Holnstein enjoyed Ludwig's confidence and was directly involved in the creation of the "Kaiserbrief" written at Hohenschwangau Castle, which offered the Prussian King William I the imperial dignity of the newly founded German Empire, likely due to Ludwig II's financial difficulties and debts. Holnstein eventually lost Ludwig II's confidence three years before the King's incapacitation because of his opposition to the king's increasing expenditures. He was also involved with Ludwig II being declared "mentally disturbed" and "incurable" by Dr. Bernhard von Gudden and Dr. Hubert von Grashey and Holnstein was appointed the king's guardian. After King Ludwig II died, Holnstein remained chief equerry for Prince Regent Luitpold until 1892.

===Later life===
Holnstein retired to his castle in Schwarzenfeld in 1893, which he had lived in since 1857. Between 1890 and 1892, he had Julius Hofmann (the engineer behind Neuschwanstein Castle) extend the castle and construct the outbuilding and the two towers in the historic style. Holnstein lived in the castle until his death in 1895 after which he was buried in the mausoleum, built at his behest between 1882 and 1884, in the Schwarzenfeld cemetery, where his family was also buried.

==Personal life==
On 18 May 1867, Holnstein was married to Baroness Maximiliane von Gumppenberg (1850–1937), a daughter of Baroness Caroline von Bayrstorff and Adolf, Baron von Gumppenberg. Baroness Maximiliane's maternal grandparents were Prince Karl Theodor of Bavaria and, his first wife, Marie-Anne-Sophie Petin (who was created Baroness von Bayrstorff in 1823). Her grandfather was the second son of King Maximilian I of Bavaria and his first wife Princess Augusta Wilhelmine of Hesse-Darmstadt and was the brother of Princess Charlotte of Bavaria, wife of William I, King of Württemberg and, after their divorce, wife of Franz I, Emperor of Austria. Together, Maximilian and Maximiliane were the parents of:

- Ludwig Carl, Count von Holnstein aus Bayern (1868–1930), who married Maria Apushkina (1869–1924) in 1894. They divorced in 1903 and he married Anna von Alvensleben (1865–1945) in 1904.
- Countess Caroline von Holnstein aus Bayern (1870–1915), who married Baron Otto von Ritter zu Groenesteyn (1864–1940) in 1888.
- Count Carl von Holnstein aus Bayern (1877–1916), who married American heiress Mildred Harrison (1879–1942), a daughter of Alfred Craven Harrison, in 1905.
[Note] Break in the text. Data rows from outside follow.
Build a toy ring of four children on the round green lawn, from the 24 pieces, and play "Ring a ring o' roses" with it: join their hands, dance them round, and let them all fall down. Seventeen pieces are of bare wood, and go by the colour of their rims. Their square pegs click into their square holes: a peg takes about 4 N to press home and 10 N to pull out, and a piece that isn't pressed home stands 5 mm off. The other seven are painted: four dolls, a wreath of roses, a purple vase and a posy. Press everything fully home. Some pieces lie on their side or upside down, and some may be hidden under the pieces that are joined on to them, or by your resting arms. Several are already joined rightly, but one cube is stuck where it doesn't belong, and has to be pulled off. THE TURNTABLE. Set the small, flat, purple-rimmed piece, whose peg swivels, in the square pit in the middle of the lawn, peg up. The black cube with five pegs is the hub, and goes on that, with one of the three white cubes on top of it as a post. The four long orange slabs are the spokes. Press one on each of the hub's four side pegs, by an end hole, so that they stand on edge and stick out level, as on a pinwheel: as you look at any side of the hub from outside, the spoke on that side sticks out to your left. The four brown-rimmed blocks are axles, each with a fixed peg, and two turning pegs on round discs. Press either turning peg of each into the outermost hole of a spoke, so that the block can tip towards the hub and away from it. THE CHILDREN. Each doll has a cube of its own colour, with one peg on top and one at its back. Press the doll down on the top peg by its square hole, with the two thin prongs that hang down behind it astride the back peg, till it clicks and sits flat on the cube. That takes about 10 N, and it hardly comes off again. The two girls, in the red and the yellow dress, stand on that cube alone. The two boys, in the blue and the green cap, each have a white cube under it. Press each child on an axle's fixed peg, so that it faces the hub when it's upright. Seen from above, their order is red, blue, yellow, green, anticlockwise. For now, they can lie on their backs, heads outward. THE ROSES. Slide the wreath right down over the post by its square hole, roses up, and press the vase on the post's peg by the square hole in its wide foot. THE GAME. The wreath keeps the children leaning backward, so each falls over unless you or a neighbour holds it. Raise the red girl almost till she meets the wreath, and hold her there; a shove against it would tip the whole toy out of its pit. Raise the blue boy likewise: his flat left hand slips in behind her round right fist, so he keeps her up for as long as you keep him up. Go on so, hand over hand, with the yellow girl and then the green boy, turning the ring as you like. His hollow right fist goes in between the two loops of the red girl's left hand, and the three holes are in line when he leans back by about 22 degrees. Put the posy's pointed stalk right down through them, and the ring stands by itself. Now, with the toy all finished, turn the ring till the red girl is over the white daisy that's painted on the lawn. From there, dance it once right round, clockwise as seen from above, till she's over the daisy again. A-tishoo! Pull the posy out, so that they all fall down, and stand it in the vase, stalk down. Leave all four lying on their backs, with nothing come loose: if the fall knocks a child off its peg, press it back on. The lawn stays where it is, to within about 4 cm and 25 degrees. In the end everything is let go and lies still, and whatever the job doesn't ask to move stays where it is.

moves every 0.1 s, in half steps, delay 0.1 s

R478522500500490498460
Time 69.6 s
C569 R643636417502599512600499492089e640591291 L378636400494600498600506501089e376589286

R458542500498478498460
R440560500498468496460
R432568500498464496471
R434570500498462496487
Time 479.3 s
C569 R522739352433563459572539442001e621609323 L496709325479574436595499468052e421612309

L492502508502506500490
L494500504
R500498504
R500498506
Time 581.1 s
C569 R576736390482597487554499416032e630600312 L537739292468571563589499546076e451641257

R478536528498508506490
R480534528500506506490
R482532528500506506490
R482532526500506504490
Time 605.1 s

Holnstein died at Schwarzenfeld on 1 February 1895. His widow Maximiliane and his descendants moved out in 1907, and the castle remained unused for a long periods apart from several short-term leases. In 1936, financial difficulties forced Maximiliane to sell the castle to the National Socialist People's Welfare shortly before her death in 1937.